First, at several town halls this year, Obama has been asked by single-payer supporters why he doesn't propose a single-payer system. Obama's consistent answer has been that if he were designing a health care system "from scratch," he would go with a single payer system. So that certainly indicates philosophical support for the idea, even if Obama has also consistently concluded that single-payer is not politically feasible.

But there's also the matter of a YouTube video from June 2003, when Obama was a state senator in Illinois and a longshot candidate for the U.S. Senate. Back then, he plainly indicated he supported a single-payer system.

"I happen to be a proponent of a single-payer universal health care program," Obama said. "I see no reason why the United States of America, the wealthiest country in the history of the world, spending 14 percent of its gross national product on health care, cannot provide basic health insurance to everybody. And that's what Jim is talking about when he says everybody in, nobody out. A single-payer health care plan, a universal health care plan. That's what I’d like to see. But as all of you know, we may not get there immediately. Because first we've got to take back the White House, we've got to take back the Senate, and we've got to take back the House."

We previously delved into this video in great — some might say excruciating —  detail, even discovering the identity of "Jim." You can read more about the politics of health care in Illinois from that time by reading our complete item, " Obama statements on single-payer have changed a bit. "

Suffice to say, Obama's public remarks and statements have moderated since 2003.

In other statements, Obama has spoken favorably of single-payer in concept, but always adding qualifiers.

  • In February 2004, about a month before the primary election in the U.S. Senate race, the Associated Press reported the stance of all the candidates on universal health care. "Obama says he supports the idea of universal health care but does not think a single-payer government system is feasible. He says the government should be the health care provider of last resort for the uninsured." In a rundown of all the candidates' positions, the Associated Press summarized Obama's position as "Support, but 'probably not at this stage,' a single-payer government system."
  • In his book The Audacity of Hope , published in October 2006 when he was a U.S. senator, Obama described single-payer as the hope of the left, while those on the right wanted a market-based approach. "It's time we broke this impasse by acknowledging a few simple truths," Obama wrote, suggesting a system much like the one he supports today.
  • In April 2007, a few months after he declared his candidacy for presidency, the Chicago Tribune reported, "Obama has pledged that, if elected, all Americans would have health care coverage by the end of his first term.
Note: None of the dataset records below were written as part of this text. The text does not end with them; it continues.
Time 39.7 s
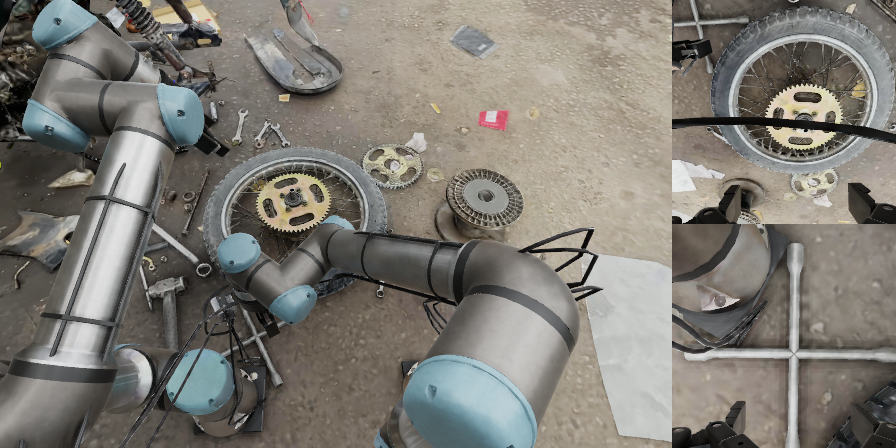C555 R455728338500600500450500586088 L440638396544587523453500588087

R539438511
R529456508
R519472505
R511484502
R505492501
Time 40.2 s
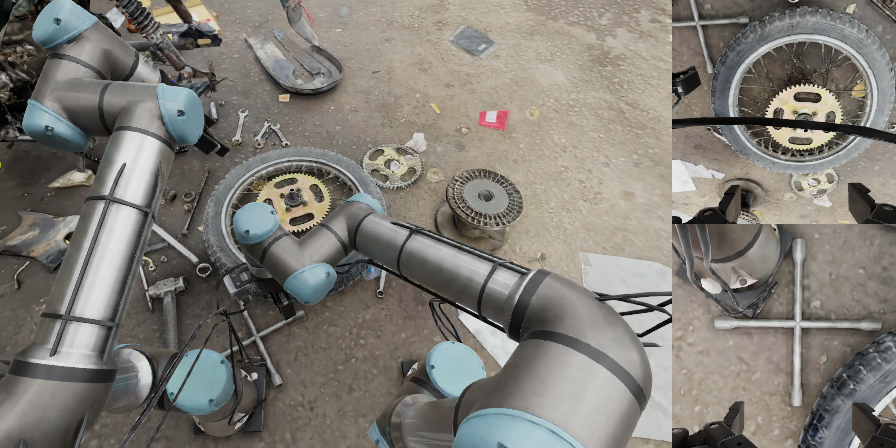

He has said he is reluctant to switch to a 'single-payer' national health insurance system because of the difficulty in making a quick transition from the employer-based private system."

But the 2003 video strikes a very different tone from the remarks above. After weighing all the evidence, we concluded that Obama, as a candidate who was trying to appeal to a liberal electorate, took a strong position on single payer, but then over the years moderated his position to appeal to a broader national audience. We rated him a Half Flip on our Flip-O-Meter, a tool we use to gauge when political leaders and others change positions.

Getting back to Obama's statement in Portsmouth, he said, "I have not said that I was a single-payer supporter because, frankly, we historically have had a employer-based system in this country with private insurers, and for us to transition to a system like that I believe would be too disruptive."

But he has said in the past he supports a single-payer plan, and the questioner was correct that Obama's thinking has evolved over the years. Obama's answer strikes us as too artful. The 2003 YouTube video shows at one time he supported a single-payer system with little to no reservation. We agree that Obama does not support single payer now, but it's not correct to say that he has never supported it, which is certainly the impression you get from the answer he gave at the town hall. We rate his statement False.